En quatorze ans de pratique, j’ai vu des femmes de 48 ans sortir d’un divorce de longue durée sans rien demander parce qu’elles pensaient ne pas être éligibles. J’ai aussi vu des époux exiger une prestation dans des situations où les revenus des deux parties étaient parfaitement comparables, perdant du temps et de l’argent en procédure.

Cet article répond à une question précise : êtes-vous concerné ? Pour comprendre ensuite comment le montant est calculé et sous quelle forme il est versé, consultez notre article complet sur la prestation compensatoire : calcul, conditions et versement.

Le critère central : une disparité créée par la rupture

La prestation compensatoire n’est pas une punition pour l’époux dont le divorce est prononcé aux torts. Elle n’est pas non plus une récompense pour l’époux resté fidèle.

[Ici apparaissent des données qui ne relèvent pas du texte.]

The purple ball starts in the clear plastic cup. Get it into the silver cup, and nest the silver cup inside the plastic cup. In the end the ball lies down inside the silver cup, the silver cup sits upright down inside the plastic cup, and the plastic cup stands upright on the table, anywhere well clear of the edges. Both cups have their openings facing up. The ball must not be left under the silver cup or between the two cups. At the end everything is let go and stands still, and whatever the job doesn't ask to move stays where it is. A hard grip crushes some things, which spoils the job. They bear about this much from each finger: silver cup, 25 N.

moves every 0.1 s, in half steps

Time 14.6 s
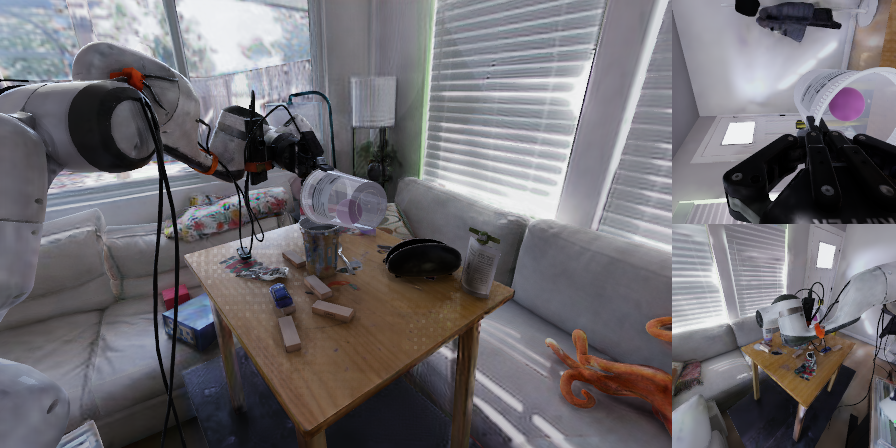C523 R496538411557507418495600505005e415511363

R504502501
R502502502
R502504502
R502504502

C’est un mécanisme correctif : il intervient quand la rupture du mariage crée un déséquilibre objectif entre les conditions de vie des deux ex-conjoints, au sens des articles 270 à 295 du Code civil.

Le juge compare les situations des deux époux au jour du divorce, en tenant compte de l’évolution prévisible de chacun dans les années qui suivent. Si les deux ex-conjoints se retrouvent dans des situations économiques comparables, il n’y a pas de prestation compensatoire. Point.

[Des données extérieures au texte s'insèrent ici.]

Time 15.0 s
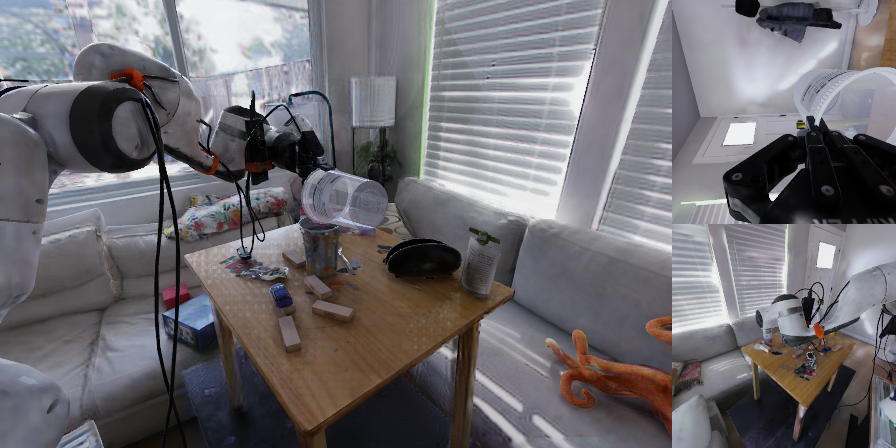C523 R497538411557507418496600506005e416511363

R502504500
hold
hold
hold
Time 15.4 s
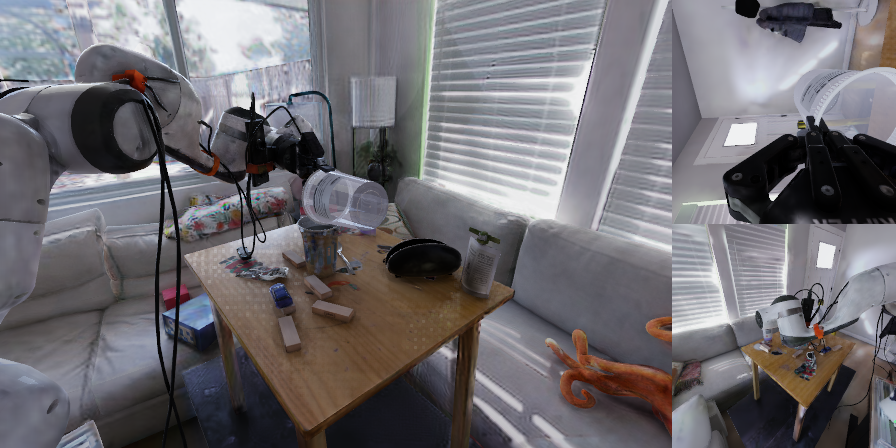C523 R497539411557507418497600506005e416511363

Quatre profils que je rencontre régulièrement

Ces 4 profils reviennent régulièrement dans les dossiers que j’instruis.

Le parent qui a interrompu sa carrière. C’est le cas le plus courant. À 42 ans, après 11 ans d’interruption ou de temps partiel subi pour élever 2 ou 3 enfants, il se retrouve avec des droits à la retraite très réduits, des perspectives salariales dégradées, et une réinsertion professionnelle difficile. La disparité est souvent massive : 4 500 euros de revenus mensuels nets d’un côté, 1 200 euros de l’autre.

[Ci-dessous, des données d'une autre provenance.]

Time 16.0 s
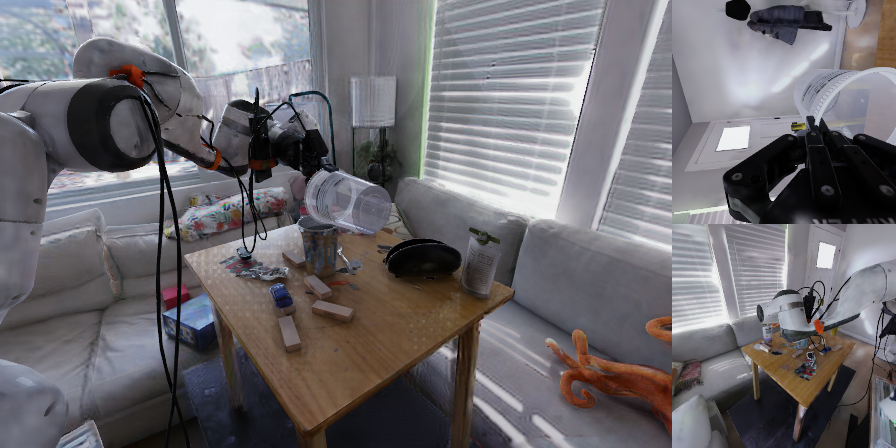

Le conjoint qui a suivi les mutations. Cinq déménagements en quinze ans pour suivre le poste de l’autre, c’est cinq fois un réseau professionnel à reconstruire, cinq fois un contrat interrompu ou une opportunité refusée. Le préjudice est réel et documentable.

L’époux aux revenus structurellement inférieurs. Quand l’écart de revenus est de 1 à 3 ou de 1 à 5, et que le mariage a duré plus de 10 ans, la rupture crée mécaniquement une chute de niveau de vie pour le conjoint le moins bien rémunéré.

L’époux qui a contribué sans rémunération. Tenir la comptabilité de l’entreprise familiale pendant 8 ans, animer le réseau commercial du conjoint indépendant, gérer la clientèle à sa place pendant ses absences : ces contributions constituent un préjudice réel, souvent sous-estimé et difficile à quantifier, mais reconnu par les juges.

Refus fréquents

Certaines situations rendent l’octroi d’une prestation compensatoire peu probable ou impossible.

Un mariage très court, inférieur à 3 ou 4 ans, sauf circonstances particulières. Le juge a du mal à caractériser une disparité “créée par le mariage” sur une durée aussi brève.

Les deux époux ont des situations économiques comparables : revenus proches, patrimoine équivalent, perspectives professionnelles similaires. C’est fréquent chez les couples où les deux conjoints ont maintenu une activité professionnelle à temps plein tout au long du mariage.

Un divorce aux torts exclusifs du demandeur dans des circonstances très particulières : le juge peut, à titre exceptionnel, refuser ou réduire la prestation si son octroi paraît manifestement contraire à l’équité compte tenu des circonstances de la rupture. Cette disposition reste marginale dans la jurisprudence.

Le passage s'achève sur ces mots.